Jewish Youths Rescued After Kidnapping by Arab Driver

30 Tishrei 5768, 12 October 07 09:12by Ezra HaLevi

( Three Jewish boys from Jerusalem were kidnapped by an Arab driver and surrounded by a lynch-mob just before police rescued them Friday.

The three boys entered a car - a cab according to some accounts - at the French Hill junction in northern Jerusalem and asked to be brought to the town of Beit El, north of the capital.

The driver, an Israeli-Arab, drove into the Arab neighborhood of Shuafat instead, home to a radical neighborhood considered a refugee camp for the past 60 years. There, two other men joined him, demanding the youths' money and cell phones.

The driver and his accomplices threw the boys out of the cab in the middle of the camp, where an angry mob began surrounding them.

One of the boys managed to call 100, Israel's version of 911, before his phone was taken away and Police arrived just as the mob was preparing to attack the youths. A conflicting report had one of the boys climbing to a rooftop and screaming for help, alerting the police. The crowd dispersed and police announced that the incident was "criminally motivated."

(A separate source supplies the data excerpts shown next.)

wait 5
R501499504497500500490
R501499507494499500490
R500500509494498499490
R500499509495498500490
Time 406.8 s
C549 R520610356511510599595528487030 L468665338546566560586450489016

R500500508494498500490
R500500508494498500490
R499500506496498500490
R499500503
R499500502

Some cab companies have faced legal action for hiring only Jewish drivers and a large portion of Jerusalem's cab drivers are Arabs. Security experts suggest reading the cabbie's ID plaque, posted between the front and back doors, to determine the nationality of the driver by name. Others say the only way to insure one is entering a safe cab is to use reliable companies rather than flagging down passing taxis.

IDF soldiers are prohibited from hitchhiking after several incidents of Arabs pretending to be Jews on their way to communities in Judea and Samaria, in fact seeking to kidnap them.

IDF Raises Alert
The IDF has raised its alert for the four-day Muslim Eid el-Fitr holiday ending the month of Ramadan. It also is making provisions to allow Arabs from Judea and Samaria to visit families in other parts of Israel. Permits will be granted to Muslim men over the age of 50, women over the age of 25 and minors under the age of 16.

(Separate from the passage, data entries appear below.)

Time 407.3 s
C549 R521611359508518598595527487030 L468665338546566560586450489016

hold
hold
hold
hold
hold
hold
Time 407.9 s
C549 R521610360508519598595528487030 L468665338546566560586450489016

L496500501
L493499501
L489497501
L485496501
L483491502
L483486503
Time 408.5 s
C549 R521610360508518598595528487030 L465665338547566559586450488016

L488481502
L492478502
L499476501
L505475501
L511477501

The army also is allowing Arab traffic in the opposite direction. The heavy traffic at checkpoints is expected to cause further slowdowns that have caused long delays at checkpoints that only have one lane.

Gazan Terrorists Wounded in Tunnel Collapse
Several Arab residents of Gaza were wounded on Thursday afternoon when the tunnel they were using collapsed. Doctors explained that the wounded had suffered from a shortage of oxygen following the collapse. The exact number of wounded and their condition was not made public. Tunnels have been used both for weapons transports along the Gaza-Egypt border as well as cross-border terror attacks in Israel.

The collapse took place in the town of El-Bureij in central Gaza, where IDF soldiers conducted an arrest campaign on Thursday.

The IDF concluded the operation later in the evening after confiscating seven launchers for Kassam rockets, wounding four terrorists and arresting 40 wanted men.

In Beit Hanoun, in northern Gaza, Golani brigade soldiers managed to capture seven terrorists on Thursday as they attempted to launch rockets at Israeli towns.

Bus Company Suing Bedouin Attackers
The Metropolin bus company has decided to press charges against two Bedouin youths who attacked a bus with stones as it drove on a Negev road on Wednesday night. The bus's windshield was shattered in the attack, and two passengers were lightly wounded. The attackers were arrested.

Negev residents have complained that their vehicles are becoming a frequent target for Bedouin stone-throwers, and say that roads are often blocked by lines of stones as well—a trap which can damage cars or even cause them to overturn. Metropolin officials said they hoped the youths responsible for Wednesday's attack would be forced to pay for damages to the bus in order to deter other potential attackers.